Höheres Risiko für Verletzungen

Mehr Training bedeutet auch eine Mehrbelastung des Körpers. Die Gelenke, Muskeln, Bänder und Sehnen können sich leichter verletzen, wenn zu viel trainiert wird. Dazu bedarf es nicht unbedingt eines Muskelkaters. Trainierst du allzu ausufernd, folgen kleine Gewebeverletzungen. Diese will dein Körper selbstverständlich schnell reparieren. Dafür nutzt der Organismus vorrangig Erholungsphasen.

jeden Tag Sport

Pausen im Training – so bedeutsam sind sie!
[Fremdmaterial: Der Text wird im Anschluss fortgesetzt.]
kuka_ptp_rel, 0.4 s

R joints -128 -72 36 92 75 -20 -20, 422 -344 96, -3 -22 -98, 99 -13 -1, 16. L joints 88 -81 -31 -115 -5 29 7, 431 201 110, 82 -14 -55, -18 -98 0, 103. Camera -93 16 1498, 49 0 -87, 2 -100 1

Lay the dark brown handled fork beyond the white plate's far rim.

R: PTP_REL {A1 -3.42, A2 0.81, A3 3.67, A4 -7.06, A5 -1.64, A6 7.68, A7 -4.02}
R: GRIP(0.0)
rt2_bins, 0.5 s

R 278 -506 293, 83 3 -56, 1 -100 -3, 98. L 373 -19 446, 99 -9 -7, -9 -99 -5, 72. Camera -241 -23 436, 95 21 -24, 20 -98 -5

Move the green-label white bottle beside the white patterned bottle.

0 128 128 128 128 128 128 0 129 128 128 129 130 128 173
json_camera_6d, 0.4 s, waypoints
Ruhezeiten bzw. Trainingspausen sind zwischendurch essenziell, um sich im guten Maß zu fordern. Bei einem richtig durchgeführten Training lässt sich die sportliche Aktivität aber durchaus auch täglich durchführen. Dazu kommt es dennoch auf Ruhezeiten an. Das bedeutet, du solltest z. B. bei einem Ganzkörper-Workout zwischen den Workouts eine Pause von wenigstens einem Tag einbauen.
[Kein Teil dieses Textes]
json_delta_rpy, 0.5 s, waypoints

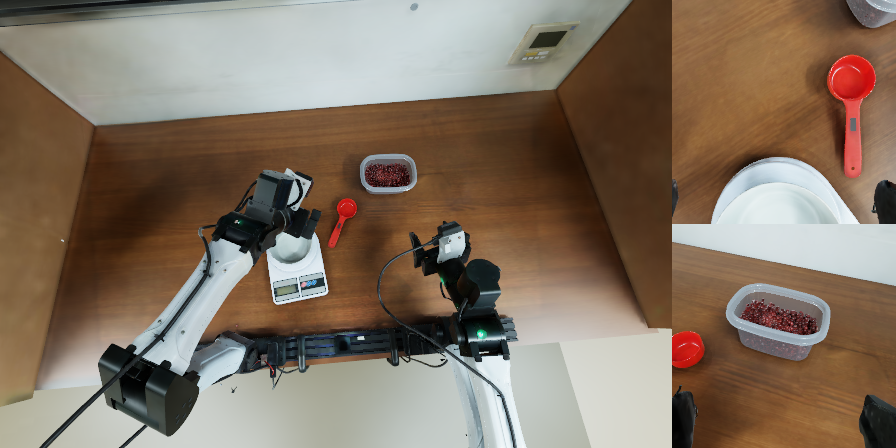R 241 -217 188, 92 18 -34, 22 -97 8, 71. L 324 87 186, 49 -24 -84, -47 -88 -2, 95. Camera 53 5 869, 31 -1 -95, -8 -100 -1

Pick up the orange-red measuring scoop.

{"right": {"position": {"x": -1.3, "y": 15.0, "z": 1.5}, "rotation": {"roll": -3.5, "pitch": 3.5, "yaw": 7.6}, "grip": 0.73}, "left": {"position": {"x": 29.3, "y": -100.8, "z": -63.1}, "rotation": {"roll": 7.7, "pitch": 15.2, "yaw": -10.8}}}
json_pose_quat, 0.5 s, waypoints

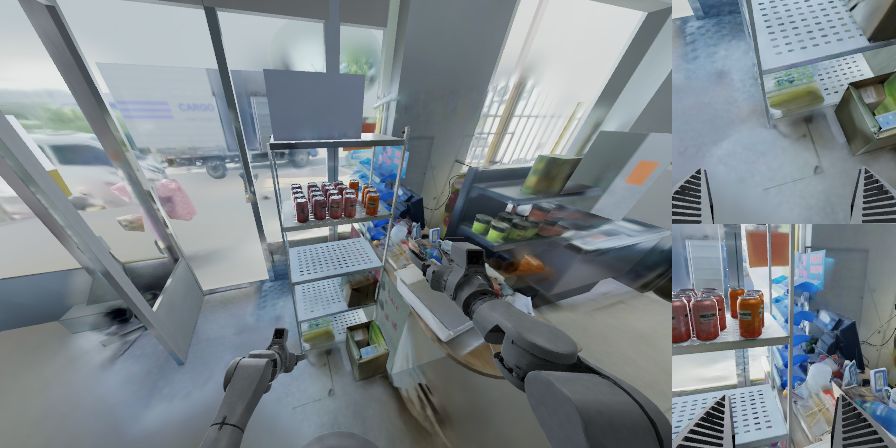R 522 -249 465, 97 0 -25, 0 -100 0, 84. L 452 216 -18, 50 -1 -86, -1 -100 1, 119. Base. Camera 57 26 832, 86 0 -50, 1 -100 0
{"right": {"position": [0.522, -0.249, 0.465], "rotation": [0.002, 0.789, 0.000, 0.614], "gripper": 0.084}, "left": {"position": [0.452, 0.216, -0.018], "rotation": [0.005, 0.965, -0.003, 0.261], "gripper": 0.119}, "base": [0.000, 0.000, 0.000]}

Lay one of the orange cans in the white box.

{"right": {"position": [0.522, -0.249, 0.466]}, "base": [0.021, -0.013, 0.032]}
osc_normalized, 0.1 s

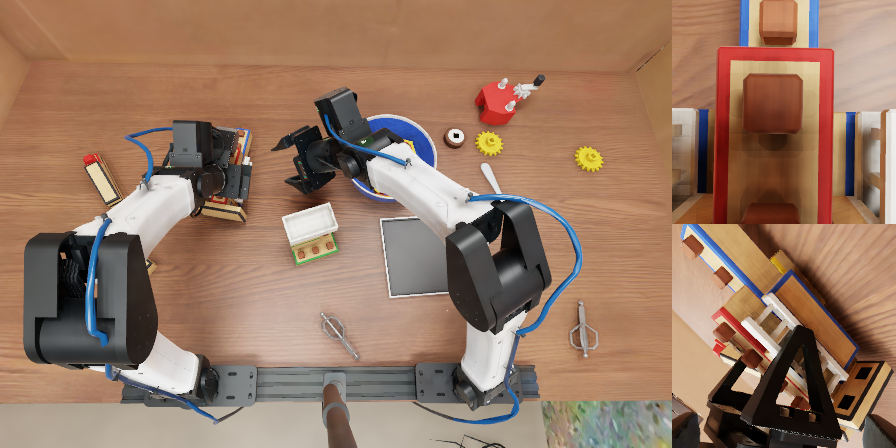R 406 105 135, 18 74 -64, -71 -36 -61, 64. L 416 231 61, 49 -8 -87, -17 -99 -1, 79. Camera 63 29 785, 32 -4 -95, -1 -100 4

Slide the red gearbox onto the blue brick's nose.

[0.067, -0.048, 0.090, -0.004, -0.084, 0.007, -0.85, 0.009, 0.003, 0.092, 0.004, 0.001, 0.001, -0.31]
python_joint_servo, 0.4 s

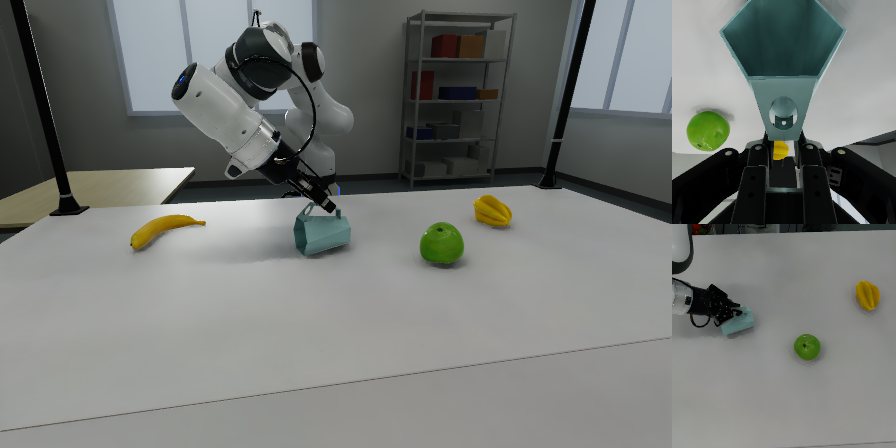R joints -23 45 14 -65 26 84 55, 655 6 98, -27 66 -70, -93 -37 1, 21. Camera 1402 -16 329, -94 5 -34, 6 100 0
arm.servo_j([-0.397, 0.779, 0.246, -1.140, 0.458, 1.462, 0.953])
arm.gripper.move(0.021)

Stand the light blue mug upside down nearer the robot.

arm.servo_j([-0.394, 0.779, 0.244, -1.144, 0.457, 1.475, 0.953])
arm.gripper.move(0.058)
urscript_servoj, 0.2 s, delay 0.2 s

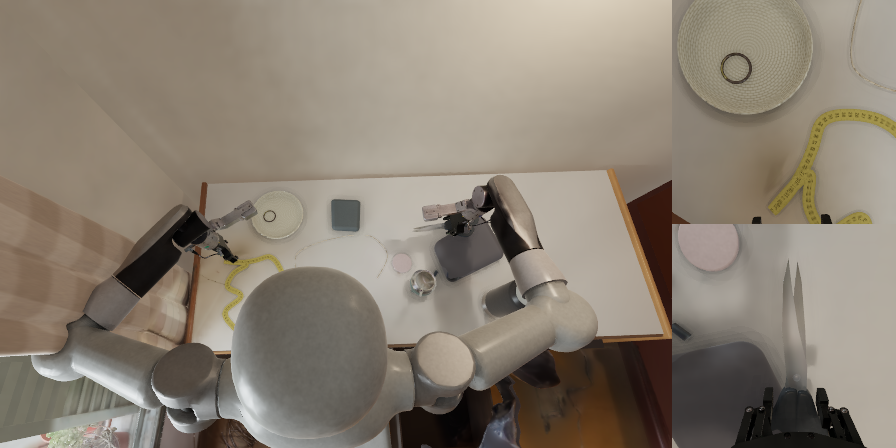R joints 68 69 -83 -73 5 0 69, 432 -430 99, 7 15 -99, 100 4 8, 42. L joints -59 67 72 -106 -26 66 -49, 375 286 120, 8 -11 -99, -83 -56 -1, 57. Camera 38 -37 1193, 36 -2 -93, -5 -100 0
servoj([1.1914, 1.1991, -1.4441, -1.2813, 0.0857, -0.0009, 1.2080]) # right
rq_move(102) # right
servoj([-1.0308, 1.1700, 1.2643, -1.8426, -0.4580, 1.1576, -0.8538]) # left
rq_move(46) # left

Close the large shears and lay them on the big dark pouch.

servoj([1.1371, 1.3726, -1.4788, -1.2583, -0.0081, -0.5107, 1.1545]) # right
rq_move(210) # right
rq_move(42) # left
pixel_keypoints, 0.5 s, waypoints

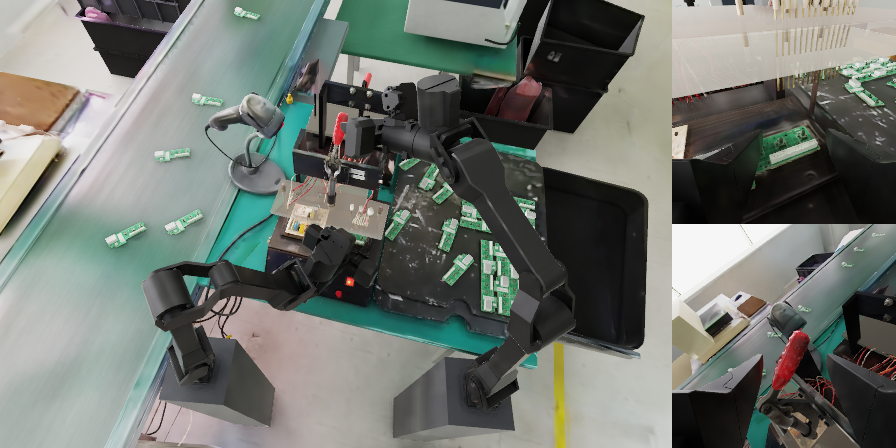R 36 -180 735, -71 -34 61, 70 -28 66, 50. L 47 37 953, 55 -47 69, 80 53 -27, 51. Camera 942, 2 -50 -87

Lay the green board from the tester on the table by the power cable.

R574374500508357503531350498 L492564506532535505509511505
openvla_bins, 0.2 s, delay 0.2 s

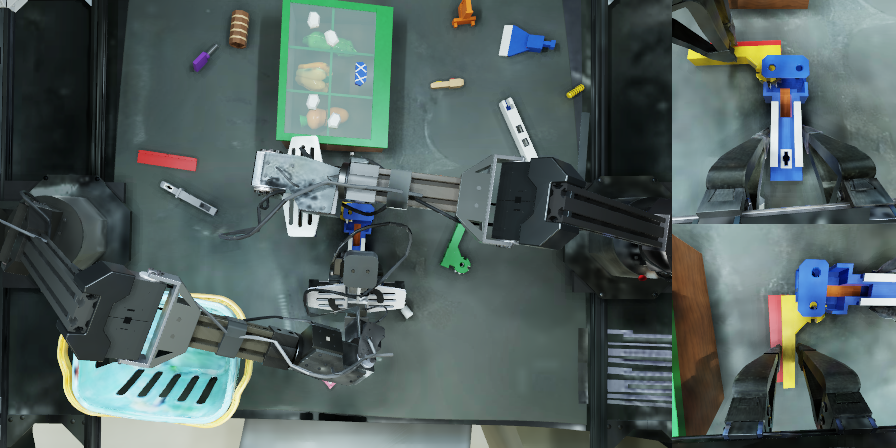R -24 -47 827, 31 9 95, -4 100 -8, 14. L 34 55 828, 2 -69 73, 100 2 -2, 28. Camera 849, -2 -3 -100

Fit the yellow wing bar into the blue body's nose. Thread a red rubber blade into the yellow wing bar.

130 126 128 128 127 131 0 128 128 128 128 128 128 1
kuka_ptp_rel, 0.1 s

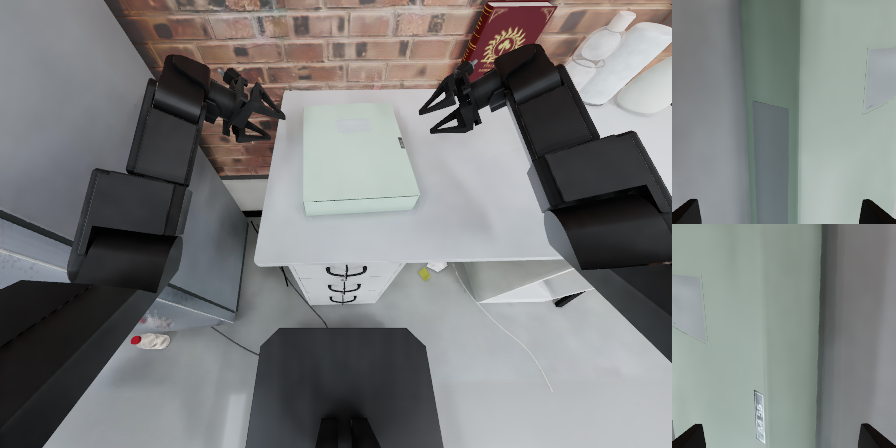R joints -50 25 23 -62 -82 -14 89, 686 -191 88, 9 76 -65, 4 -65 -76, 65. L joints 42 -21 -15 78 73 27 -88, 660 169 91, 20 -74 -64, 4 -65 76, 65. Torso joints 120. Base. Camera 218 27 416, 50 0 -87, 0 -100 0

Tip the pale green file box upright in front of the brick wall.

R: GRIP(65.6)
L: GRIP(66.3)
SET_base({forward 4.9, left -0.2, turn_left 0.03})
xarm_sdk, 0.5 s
Die einzige Ausnahme betrifft das Gesäß: Deinen Po-Muskel kannst du ruhig jeden Tag beanspruchen, weil er alle Bewegungsabläufe des Körpers stark beeinflusst. Du kannst normalerweise auf den einen Tag Pause zwischen den Sport-Sessions verzichten. Das gilt aber nur, wenn du jeweils verschiedene Muskelgruppen aktivierst. Das heißt, dein Training könnte folgendermaßen aussehen:

  • Montag: Ausdauer (Bsp.: Jogging)
  • Dienstag: Krafttraining für die Arm- und Schultermuskulatur (Bsp.: Gewichtheben)
  • Mittwoch: Workout für den Bauch und unteren Rücken (Bsp.: Sit-ups)
  • Donnerstag: Ausdauer oder Beinmuskeln stärken (Bsp.: Fahrradfahren)
  • Freitag: Rumpf (Bsp.: Gymnastik/sanftes Yoga)
  • Samstag: Kräftigung von Gesäß und Beine (Bsp.: Kniebeugen)
  • Sonntag: Bauch und Rücken (Bsp.: Liegestütz)
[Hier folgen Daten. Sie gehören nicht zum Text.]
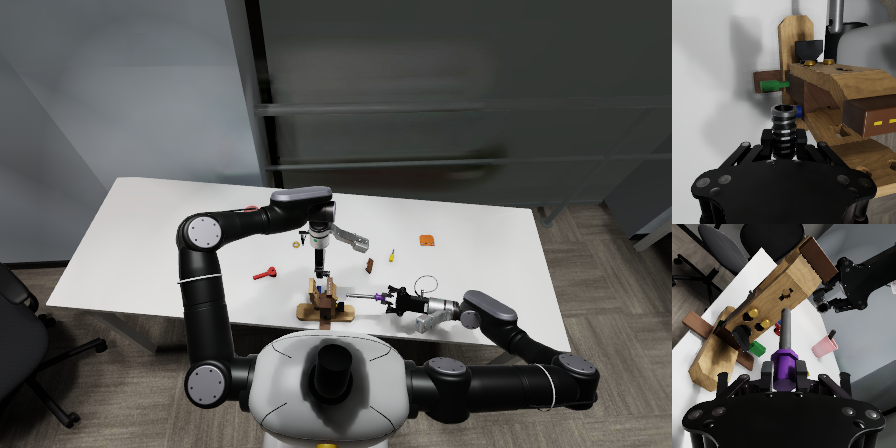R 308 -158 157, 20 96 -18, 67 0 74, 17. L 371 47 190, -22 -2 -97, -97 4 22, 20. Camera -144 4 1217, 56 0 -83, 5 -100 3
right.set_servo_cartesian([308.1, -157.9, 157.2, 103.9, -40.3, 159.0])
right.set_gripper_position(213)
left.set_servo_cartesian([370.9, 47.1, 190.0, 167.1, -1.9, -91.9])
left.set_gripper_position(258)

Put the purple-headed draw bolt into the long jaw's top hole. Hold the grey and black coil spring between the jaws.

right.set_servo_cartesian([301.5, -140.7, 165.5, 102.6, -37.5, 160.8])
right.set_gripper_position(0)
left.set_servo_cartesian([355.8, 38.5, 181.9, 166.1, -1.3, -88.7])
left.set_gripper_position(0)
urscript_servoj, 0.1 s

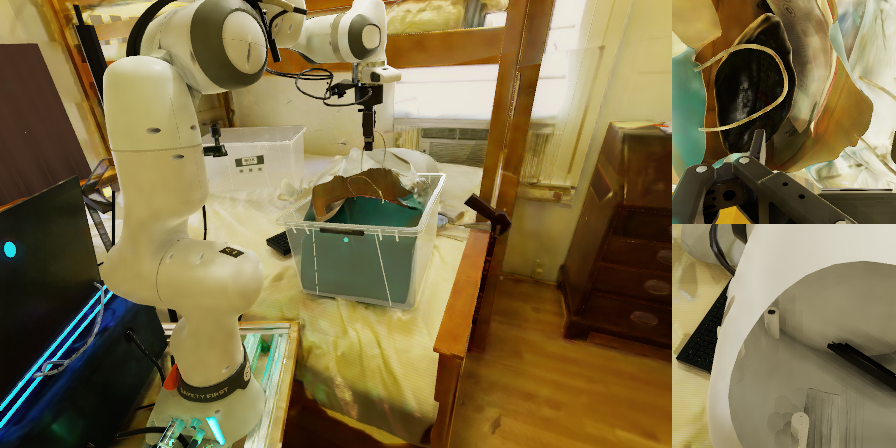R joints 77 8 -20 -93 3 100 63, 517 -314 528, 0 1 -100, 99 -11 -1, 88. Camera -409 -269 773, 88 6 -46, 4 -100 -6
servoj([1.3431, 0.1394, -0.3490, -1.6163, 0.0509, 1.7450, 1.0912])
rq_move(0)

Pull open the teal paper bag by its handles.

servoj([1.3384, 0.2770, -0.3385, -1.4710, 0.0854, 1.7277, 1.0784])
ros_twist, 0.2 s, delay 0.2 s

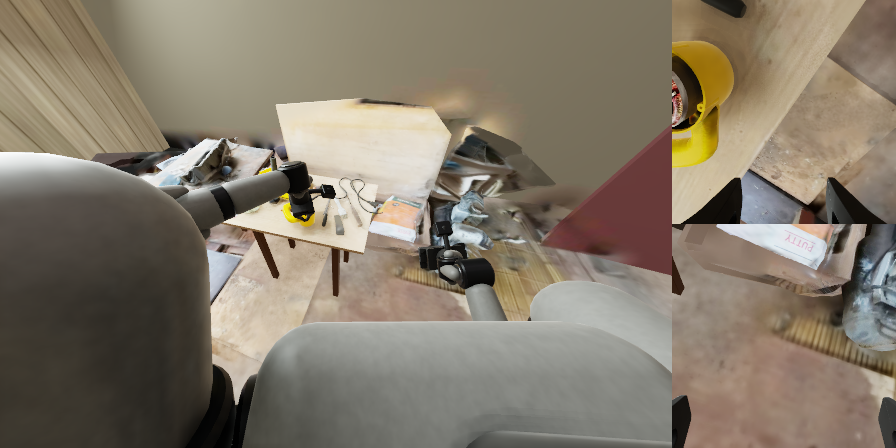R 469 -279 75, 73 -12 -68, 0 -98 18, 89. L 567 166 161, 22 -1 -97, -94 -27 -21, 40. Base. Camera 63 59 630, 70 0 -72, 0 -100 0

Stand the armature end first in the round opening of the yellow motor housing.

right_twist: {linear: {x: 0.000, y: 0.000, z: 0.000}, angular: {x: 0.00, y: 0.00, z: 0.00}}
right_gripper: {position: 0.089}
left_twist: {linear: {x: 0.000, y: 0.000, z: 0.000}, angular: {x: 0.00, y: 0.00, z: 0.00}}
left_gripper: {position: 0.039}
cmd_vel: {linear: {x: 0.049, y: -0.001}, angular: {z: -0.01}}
Die Wissenschaft ist sich uneins darüber, wie viel Sport tatsächlich schaden könnte. Das hängt von allerlei Faktoren ab und ist individuell sehr unterschiedlich. Wir empfehlen dir, insbesondere, wenn du weiblich bist, ein gesundes Maß zu bewahren. Trainierst du zu viel, riskierst du das Gleichgewicht deiner Hormone im Zyklus – und den Ausfall deiner Blutung. Ein moderates tägliches Training ist letztlich aber empfehlenswert, um die Gesundheit zu fördern.

Fazit: So klappt es mit der Bewegung jeden Tag!

Mehrere Aspekte sind wichtig, damit du tagtäglich fit bist, um das Sporttraining durchzuziehen. Zusammengefasst reduzierst du mühelos die Risiken negativer Auswirkungen, wenn du vor allem die Signale deines Körpers beachtest. Bei Schmerzen sollte generell eine Pause eingelegt werden. Für die tägliche Trainingseinheit lohnt es sich, die Belastungszonen deines Körpers abzuwechseln. So wird dein Workout nicht so schnell langweilig und du trainierst deinen ganzen Körper. Dadurch steigerst du deine Fitness, baust Stress ab und verbesserst deine Gesundheit. Bei all den rationalen Gründen, die für den täglichen Sport sprechen, ist eines aber besonders wichtig: Sport soll Spaß machen. Such dir also Sportarten aus, die dich persönlich ansprechen und los geht’s!